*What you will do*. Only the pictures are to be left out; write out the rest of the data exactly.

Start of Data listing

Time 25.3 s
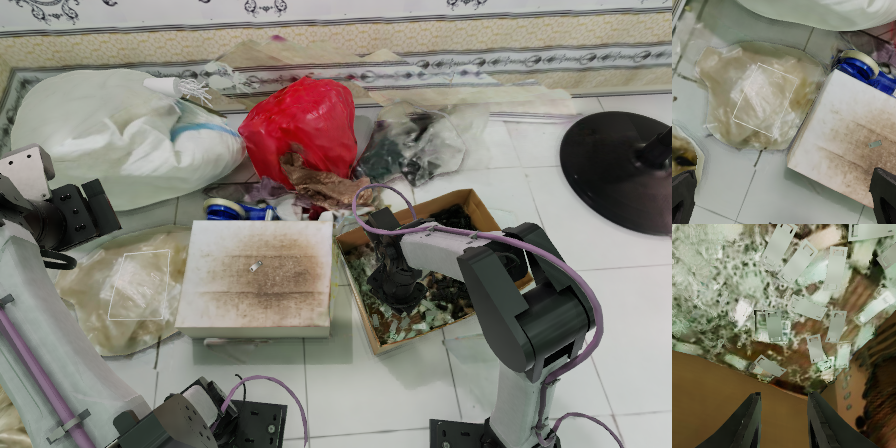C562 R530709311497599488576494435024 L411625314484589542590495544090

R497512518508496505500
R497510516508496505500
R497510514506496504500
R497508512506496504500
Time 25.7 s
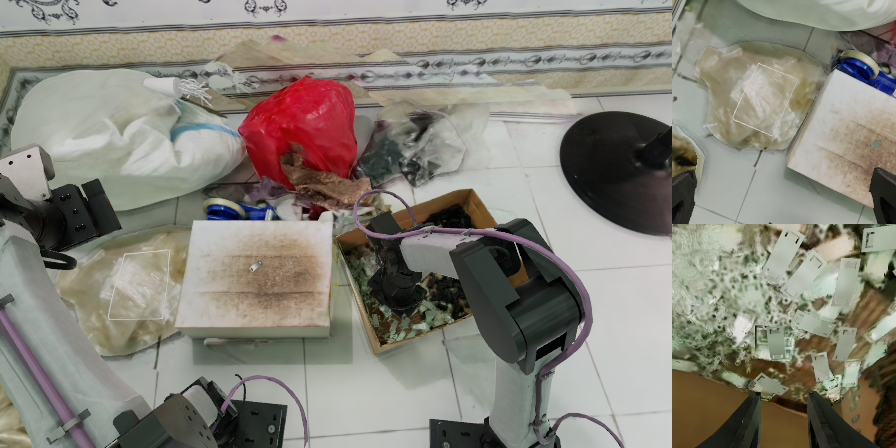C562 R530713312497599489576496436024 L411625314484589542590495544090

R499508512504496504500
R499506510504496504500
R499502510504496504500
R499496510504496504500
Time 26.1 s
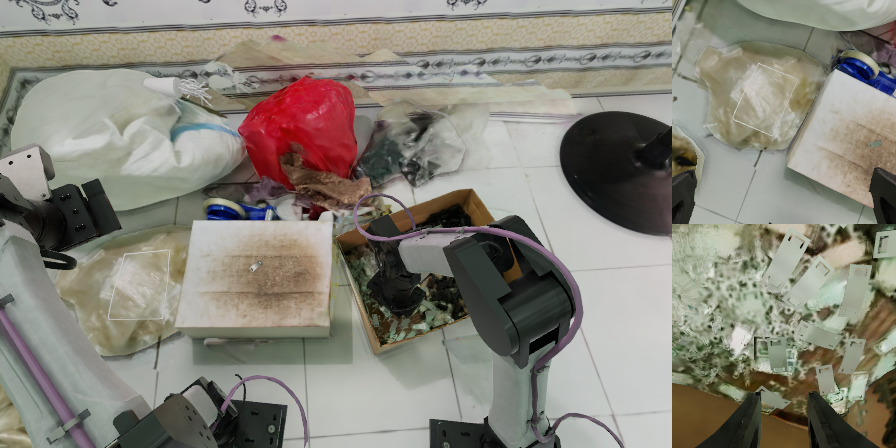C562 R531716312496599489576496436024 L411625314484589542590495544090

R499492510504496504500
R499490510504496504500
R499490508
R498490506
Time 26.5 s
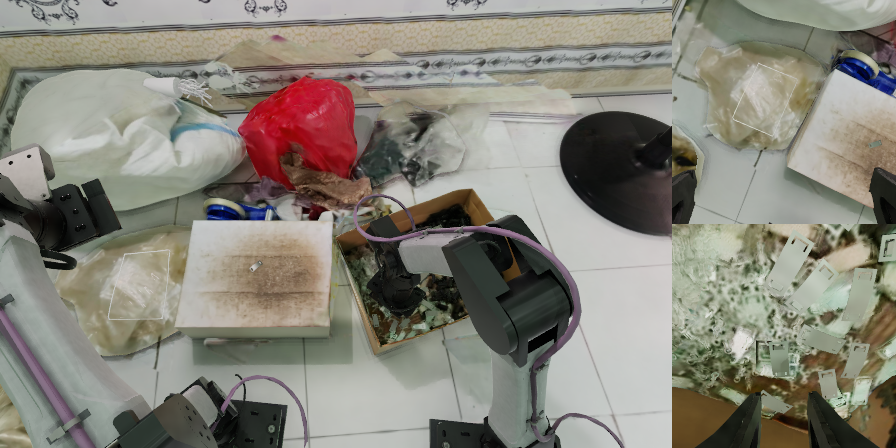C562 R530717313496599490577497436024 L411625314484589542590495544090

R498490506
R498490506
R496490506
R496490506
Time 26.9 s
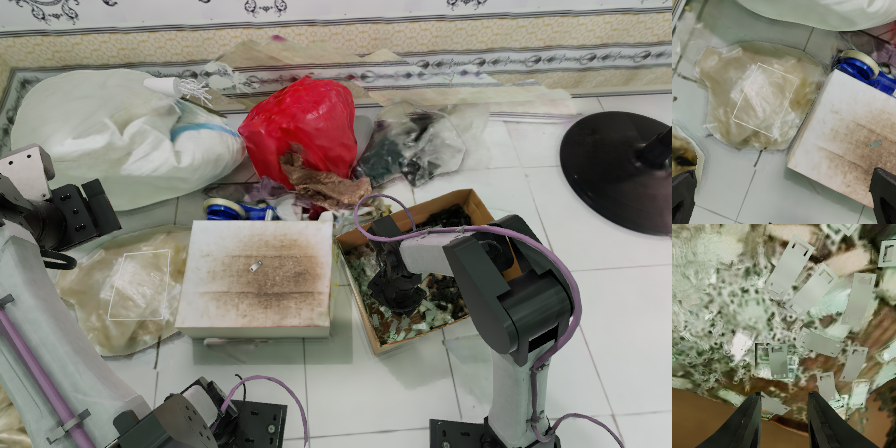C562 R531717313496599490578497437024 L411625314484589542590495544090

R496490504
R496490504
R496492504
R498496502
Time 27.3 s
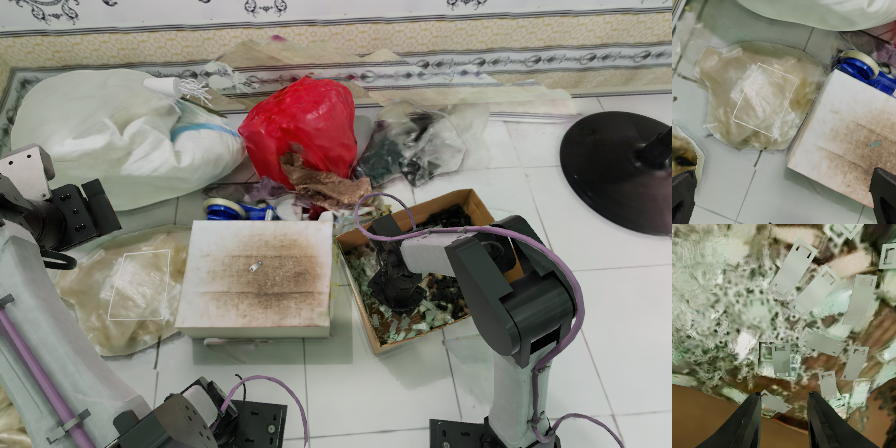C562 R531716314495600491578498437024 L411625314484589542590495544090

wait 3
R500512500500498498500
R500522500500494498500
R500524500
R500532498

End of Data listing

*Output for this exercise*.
Time 25.3 s
C562 R530709311497599488576494435024 L411625314484589542590495544090

R497512518508496505500
R497510516508496505500
R497510514506496504500
R497508512506496504500
Time 25.7 s
C562 R530713312497599489576496436024 L411625314484589542590495544090

R499508512504496504500
R499506510504496504500
R499502510504496504500
R499496510504496504500
Time 26.1 s
C562 R531716312496599489576496436024 L411625314484589542590495544090

R499492510504496504500
R499490510504496504500
R499490508
R498490506
Time 26.5 s
C562 R530717313496599490577497436024 L411625314484589542590495544090

R498490506
R498490506
R496490506
R496490506
Time 26.9 s
C562 R531717313496599490578497437024 L411625314484589542590495544090

R496490504
R496490504
R496492504
R498496502
Time 27.3 s
C562 R531716314495600491578498437024 L411625314484589542590495544090

wait 3
R500512500500498498500
R500522500500494498500
R500524500
R500532498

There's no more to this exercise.